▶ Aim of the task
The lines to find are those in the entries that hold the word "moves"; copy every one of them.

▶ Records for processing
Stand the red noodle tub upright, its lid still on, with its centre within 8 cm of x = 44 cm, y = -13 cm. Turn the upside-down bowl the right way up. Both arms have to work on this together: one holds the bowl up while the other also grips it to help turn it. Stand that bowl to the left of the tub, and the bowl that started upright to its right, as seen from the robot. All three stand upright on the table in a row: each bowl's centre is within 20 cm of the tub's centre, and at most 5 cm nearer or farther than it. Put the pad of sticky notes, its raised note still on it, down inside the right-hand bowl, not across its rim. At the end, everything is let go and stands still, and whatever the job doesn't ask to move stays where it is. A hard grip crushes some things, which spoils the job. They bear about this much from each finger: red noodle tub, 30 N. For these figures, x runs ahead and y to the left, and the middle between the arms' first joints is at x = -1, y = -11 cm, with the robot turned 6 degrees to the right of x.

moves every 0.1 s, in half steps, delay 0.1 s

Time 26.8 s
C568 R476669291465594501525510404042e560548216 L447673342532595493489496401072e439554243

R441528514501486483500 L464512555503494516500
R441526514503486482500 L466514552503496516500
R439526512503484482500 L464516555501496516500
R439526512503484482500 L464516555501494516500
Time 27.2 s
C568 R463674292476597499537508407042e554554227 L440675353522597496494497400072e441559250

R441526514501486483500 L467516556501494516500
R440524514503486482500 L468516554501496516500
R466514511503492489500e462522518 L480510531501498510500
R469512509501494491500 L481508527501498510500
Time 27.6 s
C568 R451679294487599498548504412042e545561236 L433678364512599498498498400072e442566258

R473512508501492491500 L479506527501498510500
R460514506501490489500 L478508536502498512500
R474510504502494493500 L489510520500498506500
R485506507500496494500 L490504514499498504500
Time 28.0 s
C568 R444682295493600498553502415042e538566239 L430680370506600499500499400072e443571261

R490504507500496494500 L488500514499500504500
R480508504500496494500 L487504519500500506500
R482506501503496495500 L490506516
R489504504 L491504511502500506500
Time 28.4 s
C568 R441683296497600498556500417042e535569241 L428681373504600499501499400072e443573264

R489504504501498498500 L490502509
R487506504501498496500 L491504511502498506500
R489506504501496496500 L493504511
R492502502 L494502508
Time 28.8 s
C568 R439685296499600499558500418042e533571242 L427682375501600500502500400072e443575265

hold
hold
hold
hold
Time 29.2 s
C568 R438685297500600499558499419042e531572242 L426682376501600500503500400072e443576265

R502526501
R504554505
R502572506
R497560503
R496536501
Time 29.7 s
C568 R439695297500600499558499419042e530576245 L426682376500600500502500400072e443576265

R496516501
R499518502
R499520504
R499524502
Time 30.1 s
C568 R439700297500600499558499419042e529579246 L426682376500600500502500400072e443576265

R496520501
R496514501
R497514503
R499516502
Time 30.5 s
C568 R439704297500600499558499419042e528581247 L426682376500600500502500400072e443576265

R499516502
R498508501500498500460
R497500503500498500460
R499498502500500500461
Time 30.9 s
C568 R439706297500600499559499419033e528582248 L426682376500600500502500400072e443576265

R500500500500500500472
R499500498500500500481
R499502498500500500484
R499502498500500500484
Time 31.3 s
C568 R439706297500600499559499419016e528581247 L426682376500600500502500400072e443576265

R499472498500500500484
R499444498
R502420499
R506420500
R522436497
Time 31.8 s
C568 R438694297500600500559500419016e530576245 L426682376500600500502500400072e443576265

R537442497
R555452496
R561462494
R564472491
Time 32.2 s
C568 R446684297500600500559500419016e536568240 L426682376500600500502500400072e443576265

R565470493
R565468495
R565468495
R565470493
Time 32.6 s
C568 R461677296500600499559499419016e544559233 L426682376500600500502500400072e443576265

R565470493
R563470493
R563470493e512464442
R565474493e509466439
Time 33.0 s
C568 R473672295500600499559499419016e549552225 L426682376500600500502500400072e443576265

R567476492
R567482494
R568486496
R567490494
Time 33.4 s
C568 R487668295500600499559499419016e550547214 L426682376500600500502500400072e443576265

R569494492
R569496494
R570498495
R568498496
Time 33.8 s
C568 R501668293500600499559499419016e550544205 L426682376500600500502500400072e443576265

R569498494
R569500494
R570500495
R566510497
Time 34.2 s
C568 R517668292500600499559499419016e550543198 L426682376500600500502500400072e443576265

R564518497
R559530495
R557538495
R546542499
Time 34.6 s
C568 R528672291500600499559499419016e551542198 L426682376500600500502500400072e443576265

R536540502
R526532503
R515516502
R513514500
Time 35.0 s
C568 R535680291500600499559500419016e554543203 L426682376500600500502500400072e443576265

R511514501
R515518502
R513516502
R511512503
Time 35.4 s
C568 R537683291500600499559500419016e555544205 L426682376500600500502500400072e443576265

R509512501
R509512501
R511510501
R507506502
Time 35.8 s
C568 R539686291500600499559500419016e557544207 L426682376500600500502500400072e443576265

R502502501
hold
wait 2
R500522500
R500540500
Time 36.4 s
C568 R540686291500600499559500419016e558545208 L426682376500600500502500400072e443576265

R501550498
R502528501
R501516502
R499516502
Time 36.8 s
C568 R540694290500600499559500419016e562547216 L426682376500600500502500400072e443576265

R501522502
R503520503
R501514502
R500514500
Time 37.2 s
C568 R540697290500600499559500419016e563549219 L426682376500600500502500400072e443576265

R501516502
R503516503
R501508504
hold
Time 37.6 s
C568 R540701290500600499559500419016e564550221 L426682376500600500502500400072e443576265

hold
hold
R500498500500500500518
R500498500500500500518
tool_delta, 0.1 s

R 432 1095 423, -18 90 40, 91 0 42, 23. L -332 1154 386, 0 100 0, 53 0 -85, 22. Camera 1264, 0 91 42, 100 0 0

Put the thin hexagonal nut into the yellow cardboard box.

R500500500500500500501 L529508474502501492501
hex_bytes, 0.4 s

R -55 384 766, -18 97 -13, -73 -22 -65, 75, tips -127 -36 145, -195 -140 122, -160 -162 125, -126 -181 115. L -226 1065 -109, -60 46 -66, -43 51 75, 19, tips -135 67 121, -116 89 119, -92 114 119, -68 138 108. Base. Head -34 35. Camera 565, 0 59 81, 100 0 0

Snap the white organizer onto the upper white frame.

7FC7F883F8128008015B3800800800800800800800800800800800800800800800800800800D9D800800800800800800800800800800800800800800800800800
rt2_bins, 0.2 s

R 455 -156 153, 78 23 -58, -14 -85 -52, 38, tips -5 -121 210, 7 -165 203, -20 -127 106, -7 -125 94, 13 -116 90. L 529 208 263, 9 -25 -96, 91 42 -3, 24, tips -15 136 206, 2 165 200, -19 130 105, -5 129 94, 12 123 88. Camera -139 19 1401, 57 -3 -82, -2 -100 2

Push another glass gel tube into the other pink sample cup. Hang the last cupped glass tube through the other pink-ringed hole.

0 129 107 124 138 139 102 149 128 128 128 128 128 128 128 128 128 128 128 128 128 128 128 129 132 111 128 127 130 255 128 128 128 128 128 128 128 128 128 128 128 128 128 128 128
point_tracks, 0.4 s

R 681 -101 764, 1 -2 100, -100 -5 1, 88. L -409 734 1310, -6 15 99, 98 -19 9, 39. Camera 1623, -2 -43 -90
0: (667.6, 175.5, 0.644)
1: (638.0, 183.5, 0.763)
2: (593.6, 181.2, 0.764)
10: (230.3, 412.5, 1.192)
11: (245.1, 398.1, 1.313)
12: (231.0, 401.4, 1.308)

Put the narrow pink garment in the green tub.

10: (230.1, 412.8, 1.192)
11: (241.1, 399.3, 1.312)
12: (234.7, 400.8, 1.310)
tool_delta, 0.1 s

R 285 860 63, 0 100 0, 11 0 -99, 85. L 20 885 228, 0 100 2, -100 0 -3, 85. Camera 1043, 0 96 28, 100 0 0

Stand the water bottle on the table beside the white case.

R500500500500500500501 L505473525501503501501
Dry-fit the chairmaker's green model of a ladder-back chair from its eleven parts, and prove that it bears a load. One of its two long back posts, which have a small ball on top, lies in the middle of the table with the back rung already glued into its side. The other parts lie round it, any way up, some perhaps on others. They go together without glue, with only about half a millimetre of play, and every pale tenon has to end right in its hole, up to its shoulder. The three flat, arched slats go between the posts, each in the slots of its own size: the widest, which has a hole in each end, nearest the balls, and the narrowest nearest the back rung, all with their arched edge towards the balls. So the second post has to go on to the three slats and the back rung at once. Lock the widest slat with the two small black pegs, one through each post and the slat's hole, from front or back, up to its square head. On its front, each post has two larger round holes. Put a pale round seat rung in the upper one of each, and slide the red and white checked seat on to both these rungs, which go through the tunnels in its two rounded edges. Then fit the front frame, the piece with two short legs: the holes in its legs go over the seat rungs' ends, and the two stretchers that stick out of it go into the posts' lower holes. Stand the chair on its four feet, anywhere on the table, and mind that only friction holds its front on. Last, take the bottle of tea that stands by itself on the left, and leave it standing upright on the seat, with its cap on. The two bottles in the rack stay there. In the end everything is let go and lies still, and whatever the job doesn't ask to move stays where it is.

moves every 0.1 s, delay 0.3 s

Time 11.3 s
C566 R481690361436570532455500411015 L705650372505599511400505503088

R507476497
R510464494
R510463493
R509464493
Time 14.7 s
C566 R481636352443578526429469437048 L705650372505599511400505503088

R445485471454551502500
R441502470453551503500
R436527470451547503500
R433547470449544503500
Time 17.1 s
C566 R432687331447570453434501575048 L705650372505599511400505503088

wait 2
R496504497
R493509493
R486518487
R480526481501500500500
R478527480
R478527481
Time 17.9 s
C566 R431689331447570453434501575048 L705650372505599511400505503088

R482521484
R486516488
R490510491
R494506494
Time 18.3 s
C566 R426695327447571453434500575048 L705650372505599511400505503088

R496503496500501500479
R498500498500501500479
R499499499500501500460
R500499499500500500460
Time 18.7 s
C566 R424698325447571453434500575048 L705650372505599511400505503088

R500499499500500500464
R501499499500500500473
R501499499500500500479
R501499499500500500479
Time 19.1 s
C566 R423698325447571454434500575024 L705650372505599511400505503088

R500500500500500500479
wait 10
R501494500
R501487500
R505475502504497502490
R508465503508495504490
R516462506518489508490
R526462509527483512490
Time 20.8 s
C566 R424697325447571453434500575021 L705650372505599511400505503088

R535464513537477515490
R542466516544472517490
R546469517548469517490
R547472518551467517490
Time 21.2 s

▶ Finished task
moves every 0.1 s, in half steps, delay 0.1 s
moves every 0.1 s, delay 0.3 s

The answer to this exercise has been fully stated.